I’ve Created a Monster
My youngest is as sneaky about finding, reading, and re-re-re-re-reading graphic novels as my second girlie ever was, folks–which is why I’ve got to review A Sky of Paper Stars so that it can go back to the library and GET OUT OF MY HOUSE. (Otherwise she may never read anything else ever again.) I finished it a couple of weeks ago, but now that my oldest is officially done with it as well, it’s ready.
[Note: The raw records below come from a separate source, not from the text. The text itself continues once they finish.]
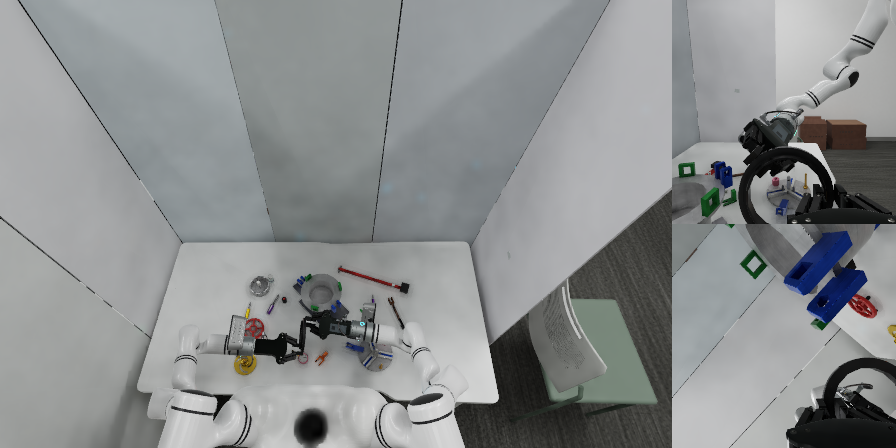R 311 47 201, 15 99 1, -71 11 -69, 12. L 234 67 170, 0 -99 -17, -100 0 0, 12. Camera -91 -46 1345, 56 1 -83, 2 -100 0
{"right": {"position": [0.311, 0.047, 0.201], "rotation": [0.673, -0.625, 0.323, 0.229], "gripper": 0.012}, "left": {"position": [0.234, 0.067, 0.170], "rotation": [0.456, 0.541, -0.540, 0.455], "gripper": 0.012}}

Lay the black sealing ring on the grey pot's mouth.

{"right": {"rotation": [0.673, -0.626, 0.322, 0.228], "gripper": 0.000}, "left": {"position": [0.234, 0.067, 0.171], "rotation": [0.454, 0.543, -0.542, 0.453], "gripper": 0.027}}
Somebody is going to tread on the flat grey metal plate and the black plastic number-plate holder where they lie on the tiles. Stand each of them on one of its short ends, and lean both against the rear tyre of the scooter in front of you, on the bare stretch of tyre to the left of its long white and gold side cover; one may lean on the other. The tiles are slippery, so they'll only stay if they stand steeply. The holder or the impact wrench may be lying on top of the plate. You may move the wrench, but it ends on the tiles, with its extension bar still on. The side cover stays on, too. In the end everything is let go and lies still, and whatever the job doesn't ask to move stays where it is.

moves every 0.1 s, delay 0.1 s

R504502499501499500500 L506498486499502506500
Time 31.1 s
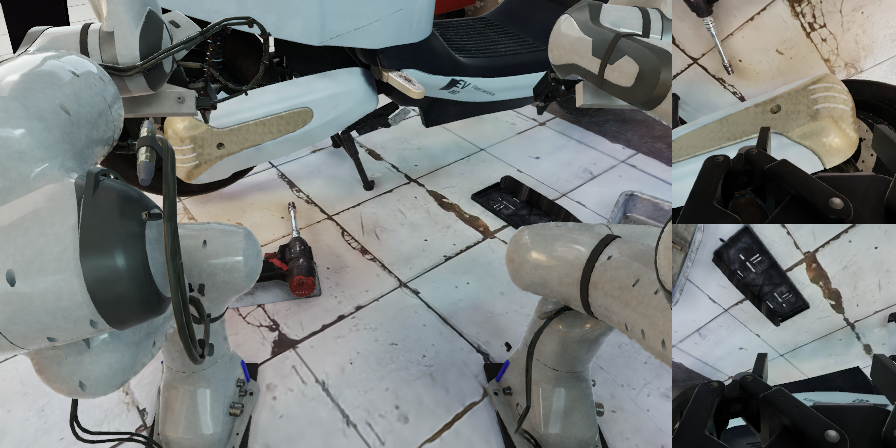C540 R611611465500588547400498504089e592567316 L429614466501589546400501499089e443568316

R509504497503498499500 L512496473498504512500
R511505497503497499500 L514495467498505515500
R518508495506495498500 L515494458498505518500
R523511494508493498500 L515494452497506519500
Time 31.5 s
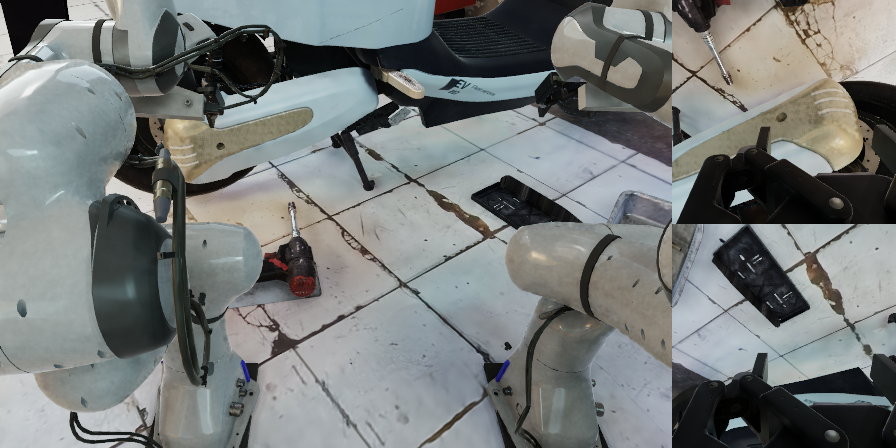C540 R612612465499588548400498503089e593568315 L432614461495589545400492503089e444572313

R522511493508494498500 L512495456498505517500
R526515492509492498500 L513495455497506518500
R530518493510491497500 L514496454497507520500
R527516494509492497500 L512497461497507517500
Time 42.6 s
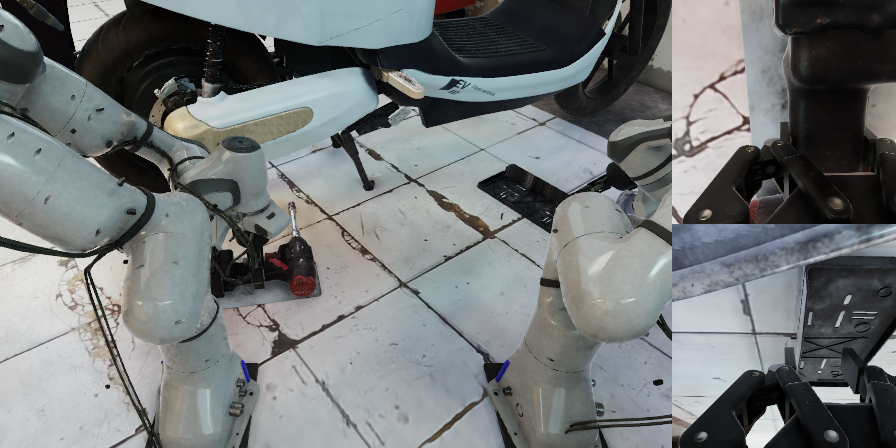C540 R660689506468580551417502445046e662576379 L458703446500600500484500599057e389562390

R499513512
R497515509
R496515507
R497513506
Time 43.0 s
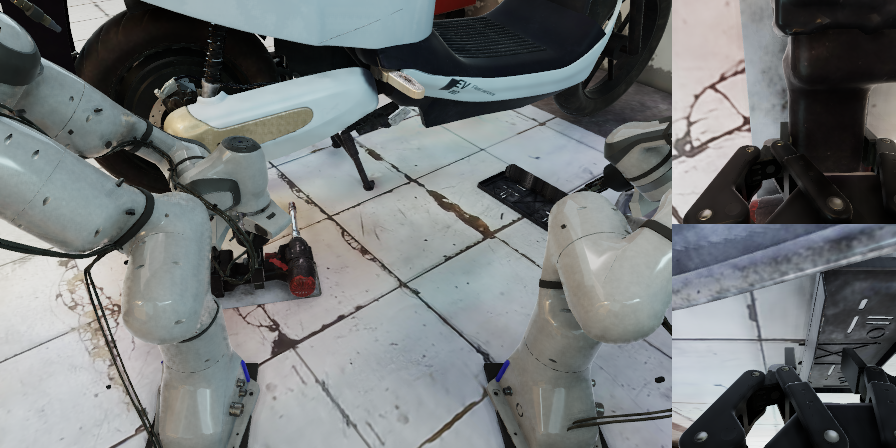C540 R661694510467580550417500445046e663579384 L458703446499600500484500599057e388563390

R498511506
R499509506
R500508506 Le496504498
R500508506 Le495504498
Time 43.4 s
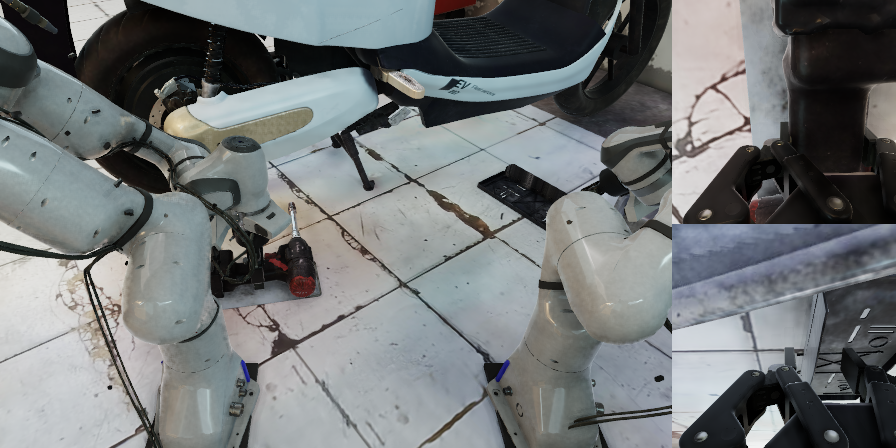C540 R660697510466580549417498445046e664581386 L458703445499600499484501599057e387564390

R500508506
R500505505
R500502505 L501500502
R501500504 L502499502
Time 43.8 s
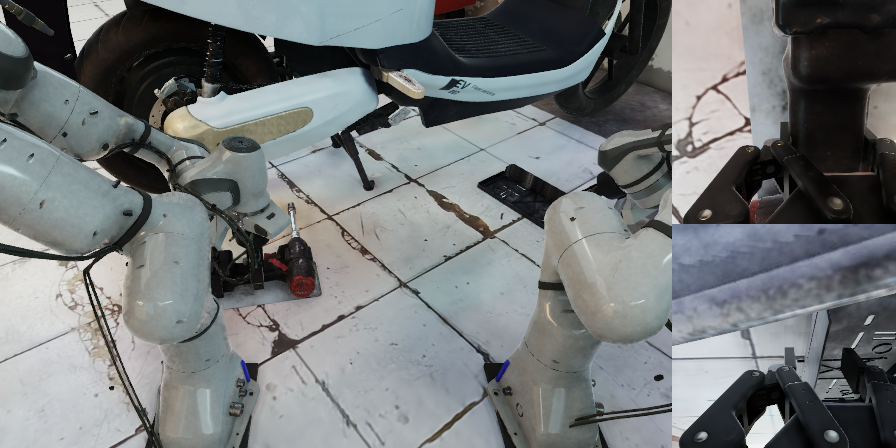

Why my youngest is so taken with it is actually a bit of a mystery to me. Yuna was born in the US, but her parents are Korean, and she’s tired of feeling different–she doesn’t have a phone, isn’t allowed to go to sleepovers, and always has Korean food in her lunches. Her halmoni (grandmother) told her years ago that if she gathered a thousand paper stars together in a jar, she could make a wish on them and it would come true; the morning after she makes her wish, however, she learns that her halmoni has died, and Yuna is certain that her wish is the cause. Can she take it back? To make matters worse, when she and her family are in Korea for the funeral, she realizes that she doesn’t feel like she belongs there, either. I don’t think my youngest is terribly different from her friends, but she is the youngest–the youngest grandchild on both sides, even–and she’s hyper-sensitive about anything she’s not old enough or big enough to do. She’s also prone to emotional outbursts followed by self-recrimination, so perhaps she does feel a kinship with Yuna.
Hmmmm.
In the meantime, I feel like kids with immigrant parents may relate best to this story, but perhaps those who’ve lost a grandparent (or more than one) will as well. My 14-year-old didn’t love it (although of course she read it, because graphic novel), but I’m not sure my 8-year-old even knows how many times she’s been through it at this point. Do with that what you will.